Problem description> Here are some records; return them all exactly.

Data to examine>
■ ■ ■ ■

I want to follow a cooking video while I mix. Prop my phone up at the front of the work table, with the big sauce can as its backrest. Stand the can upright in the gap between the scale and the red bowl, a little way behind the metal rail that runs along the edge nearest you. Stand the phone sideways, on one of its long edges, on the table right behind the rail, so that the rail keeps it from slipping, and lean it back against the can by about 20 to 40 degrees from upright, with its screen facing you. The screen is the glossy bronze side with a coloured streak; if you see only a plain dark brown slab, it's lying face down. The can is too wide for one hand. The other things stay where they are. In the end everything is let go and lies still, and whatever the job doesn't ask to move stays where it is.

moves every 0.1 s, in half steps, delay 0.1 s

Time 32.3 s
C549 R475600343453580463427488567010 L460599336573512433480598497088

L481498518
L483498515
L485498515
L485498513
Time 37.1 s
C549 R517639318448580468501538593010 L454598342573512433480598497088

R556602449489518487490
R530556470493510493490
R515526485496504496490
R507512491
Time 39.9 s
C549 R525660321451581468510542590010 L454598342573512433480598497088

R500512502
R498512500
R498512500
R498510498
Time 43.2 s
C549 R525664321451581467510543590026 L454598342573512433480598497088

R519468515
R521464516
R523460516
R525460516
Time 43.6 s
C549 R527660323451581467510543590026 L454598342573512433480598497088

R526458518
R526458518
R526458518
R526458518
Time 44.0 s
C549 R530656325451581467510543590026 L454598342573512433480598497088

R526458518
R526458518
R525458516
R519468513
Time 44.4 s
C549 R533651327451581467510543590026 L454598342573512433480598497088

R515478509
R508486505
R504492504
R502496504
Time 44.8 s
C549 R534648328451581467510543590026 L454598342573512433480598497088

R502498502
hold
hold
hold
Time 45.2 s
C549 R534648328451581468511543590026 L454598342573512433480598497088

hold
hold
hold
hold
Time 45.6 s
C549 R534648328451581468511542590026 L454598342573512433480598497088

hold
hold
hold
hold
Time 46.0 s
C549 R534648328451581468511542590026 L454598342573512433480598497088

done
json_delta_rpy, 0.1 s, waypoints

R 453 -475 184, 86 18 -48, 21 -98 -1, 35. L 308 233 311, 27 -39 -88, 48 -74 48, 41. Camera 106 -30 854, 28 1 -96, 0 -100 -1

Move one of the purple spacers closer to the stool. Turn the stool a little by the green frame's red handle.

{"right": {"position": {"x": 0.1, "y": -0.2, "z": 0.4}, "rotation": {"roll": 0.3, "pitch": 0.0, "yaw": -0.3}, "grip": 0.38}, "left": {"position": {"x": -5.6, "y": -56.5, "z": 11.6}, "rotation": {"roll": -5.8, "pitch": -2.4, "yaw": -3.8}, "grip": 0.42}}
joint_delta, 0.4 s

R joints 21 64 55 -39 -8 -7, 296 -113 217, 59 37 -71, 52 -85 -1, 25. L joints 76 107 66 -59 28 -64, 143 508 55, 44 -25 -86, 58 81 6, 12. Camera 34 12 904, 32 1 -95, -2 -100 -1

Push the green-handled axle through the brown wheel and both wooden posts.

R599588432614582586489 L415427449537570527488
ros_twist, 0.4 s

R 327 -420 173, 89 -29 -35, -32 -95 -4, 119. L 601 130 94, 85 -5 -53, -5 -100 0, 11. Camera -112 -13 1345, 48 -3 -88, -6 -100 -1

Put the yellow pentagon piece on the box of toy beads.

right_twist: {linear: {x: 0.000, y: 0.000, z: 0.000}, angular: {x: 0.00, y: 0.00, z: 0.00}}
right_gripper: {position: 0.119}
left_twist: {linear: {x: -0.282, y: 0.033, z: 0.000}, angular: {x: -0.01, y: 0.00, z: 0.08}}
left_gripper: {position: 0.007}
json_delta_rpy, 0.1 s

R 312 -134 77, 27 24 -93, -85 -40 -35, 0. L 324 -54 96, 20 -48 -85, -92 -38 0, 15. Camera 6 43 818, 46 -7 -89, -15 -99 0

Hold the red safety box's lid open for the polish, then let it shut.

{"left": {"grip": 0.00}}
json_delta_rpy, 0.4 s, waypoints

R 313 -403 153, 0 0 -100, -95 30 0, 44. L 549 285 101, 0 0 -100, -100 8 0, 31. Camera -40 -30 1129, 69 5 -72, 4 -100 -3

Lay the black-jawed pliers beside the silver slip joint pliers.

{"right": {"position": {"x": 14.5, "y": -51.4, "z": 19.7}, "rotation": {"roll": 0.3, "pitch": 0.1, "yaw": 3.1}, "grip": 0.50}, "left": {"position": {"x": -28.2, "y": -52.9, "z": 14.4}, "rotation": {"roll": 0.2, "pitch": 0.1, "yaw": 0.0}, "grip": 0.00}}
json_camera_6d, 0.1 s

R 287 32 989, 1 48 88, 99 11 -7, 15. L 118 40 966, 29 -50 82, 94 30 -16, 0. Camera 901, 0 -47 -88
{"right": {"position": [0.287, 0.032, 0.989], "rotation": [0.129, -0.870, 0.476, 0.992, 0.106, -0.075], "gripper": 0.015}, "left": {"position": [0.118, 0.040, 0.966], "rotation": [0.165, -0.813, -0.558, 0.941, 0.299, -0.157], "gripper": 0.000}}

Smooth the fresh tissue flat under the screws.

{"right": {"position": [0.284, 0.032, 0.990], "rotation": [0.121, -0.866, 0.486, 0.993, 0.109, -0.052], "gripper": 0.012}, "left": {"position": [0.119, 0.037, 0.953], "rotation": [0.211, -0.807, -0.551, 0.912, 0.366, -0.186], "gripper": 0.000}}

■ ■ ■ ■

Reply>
I want to follow a cooking video while I mix. Prop my phone up at the front of the work table, with the big sauce can as its backrest. Stand the can upright in the gap between the scale and the red bowl, a little way behind the metal rail that runs along the edge nearest you. Stand the phone sideways, on one of its long edges, on the table right behind the rail, so that the rail keeps it from slipping, and lean it back against the can by about 20 to 40 degrees from upright, with its screen facing you. The screen is the glossy bronze side with a coloured streak; if you see only a plain dark brown slab, it's lying face down. The can is too wide for one hand. The other things stay where they are. In the end everything is let go and lies still, and whatever the job doesn't ask to move stays where it is.

moves every 0.1 s, in half steps, delay 0.1 s

Time 32.3 s
C549 R475600343453580463427488567010 L460599336573512433480598497088

L481498518
L483498515
L485498515
L485498513
Time 37.1 s
C549 R517639318448580468501538593010 L454598342573512433480598497088

R556602449489518487490
R530556470493510493490
R515526485496504496490
R507512491
Time 39.9 s
C549 R525660321451581468510542590010 L454598342573512433480598497088

R500512502
R498512500
R498512500
R498510498
Time 43.2 s
C549 R525664321451581467510543590026 L454598342573512433480598497088

R519468515
R521464516
R523460516
R525460516
Time 43.6 s
C549 R527660323451581467510543590026 L454598342573512433480598497088

R526458518
R526458518
R526458518
R526458518
Time 44.0 s
C549 R530656325451581467510543590026 L454598342573512433480598497088

R526458518
R526458518
R525458516
R519468513
Time 44.4 s
C549 R533651327451581467510543590026 L454598342573512433480598497088

R515478509
R508486505
R504492504
R502496504
Time 44.8 s
C549 R534648328451581467510543590026 L454598342573512433480598497088

R502498502
hold
hold
hold
Time 45.2 s
C549 R534648328451581468511543590026 L454598342573512433480598497088

hold
hold
hold
hold
Time 45.6 s
C549 R534648328451581468511542590026 L454598342573512433480598497088

hold
hold
hold
hold
Time 46.0 s
C549 R534648328451581468511542590026 L454598342573512433480598497088

done
json_delta_rpy, 0.1 s, waypoints

R 453 -475 184, 86 18 -48, 21 -98 -1, 35. L 308 233 311, 27 -39 -88, 48 -74 48, 41. Camera 106 -30 854, 28 1 -96, 0 -100 -1

Move one of the purple spacers closer to the stool. Turn the stool a little by the green frame's red handle.

{"right": {"position": {"x": 0.1, "y": -0.2, "z": 0.4}, "rotation": {"roll": 0.3, "pitch": 0.0, "yaw": -0.3}, "grip": 0.38}, "left": {"position": {"x": -5.6, "y": -56.5, "z": 11.6}, "rotation": {"roll": -5.8, "pitch": -2.4, "yaw": -3.8}, "grip": 0.42}}
joint_delta, 0.4 s

R joints 21 64 55 -39 -8 -7, 296 -113 217, 59 37 -71, 52 -85 -1, 25. L joints 76 107 66 -59 28 -64, 143 508 55, 44 -25 -86, 58 81 6, 12. Camera 34 12 904, 32 1 -95, -2 -100 -1

Push the green-handled axle through the brown wheel and both wooden posts.

R599588432614582586489 L415427449537570527488
ros_twist, 0.4 s

R 327 -420 173, 89 -29 -35, -32 -95 -4, 119. L 601 130 94, 85 -5 -53, -5 -100 0, 11. Camera -112 -13 1345, 48 -3 -88, -6 -100 -1

Put the yellow pentagon piece on the box of toy beads.

right_twist: {linear: {x: 0.000, y: 0.000, z: 0.000}, angular: {x: 0.00, y: 0.00, z: 0.00}}
right_gripper: {position: 0.119}
left_twist: {linear: {x: -0.282, y: 0.033, z: 0.000}, angular: {x: -0.01, y: 0.00, z: 0.08}}
left_gripper: {position: 0.007}
json_delta_rpy, 0.1 s

R 312 -134 77, 27 24 -93, -85 -40 -35, 0. L 324 -54 96, 20 -48 -85, -92 -38 0, 15. Camera 6 43 818, 46 -7 -89, -15 -99 0

Hold the red safety box's lid open for the polish, then let it shut.

{"left": {"grip": 0.00}}
json_delta_rpy, 0.4 s, waypoints

R 313 -403 153, 0 0 -100, -95 30 0, 44. L 549 285 101, 0 0 -100, -100 8 0, 31. Camera -40 -30 1129, 69 5 -72, 4 -100 -3

Lay the black-jawed pliers beside the silver slip joint pliers.

{"right": {"position": {"x": 14.5, "y": -51.4, "z": 19.7}, "rotation": {"roll": 0.3, "pitch": 0.1, "yaw": 3.1}, "grip": 0.50}, "left": {"position": {"x": -28.2, "y": -52.9, "z": 14.4}, "rotation": {"roll": 0.2, "pitch": 0.1, "yaw": 0.0}, "grip": 0.00}}
json_camera_6d, 0.1 s

R 287 32 989, 1 48 88, 99 11 -7, 15. L 118 40 966, 29 -50 82, 94 30 -16, 0. Camera 901, 0 -47 -88
{"right": {"position": [0.287, 0.032, 0.989], "rotation": [0.129, -0.870, 0.476, 0.992, 0.106, -0.075], "gripper": 0.015}, "left": {"position": [0.118, 0.040, 0.966], "rotation": [0.165, -0.813, -0.558, 0.941, 0.299, -0.157], "gripper": 0.000}}

Smooth the fresh tissue flat under the screws.

{"right": {"position": [0.284, 0.032, 0.990], "rotation": [0.121, -0.866, 0.486, 0.993, 0.109, -0.052], "gripper": 0.012}, "left": {"position": [0.119, 0.037, 0.953], "rotation": [0.211, -0.807, -0.551, 0.912, 0.366, -0.186], "gripper": 0.000}}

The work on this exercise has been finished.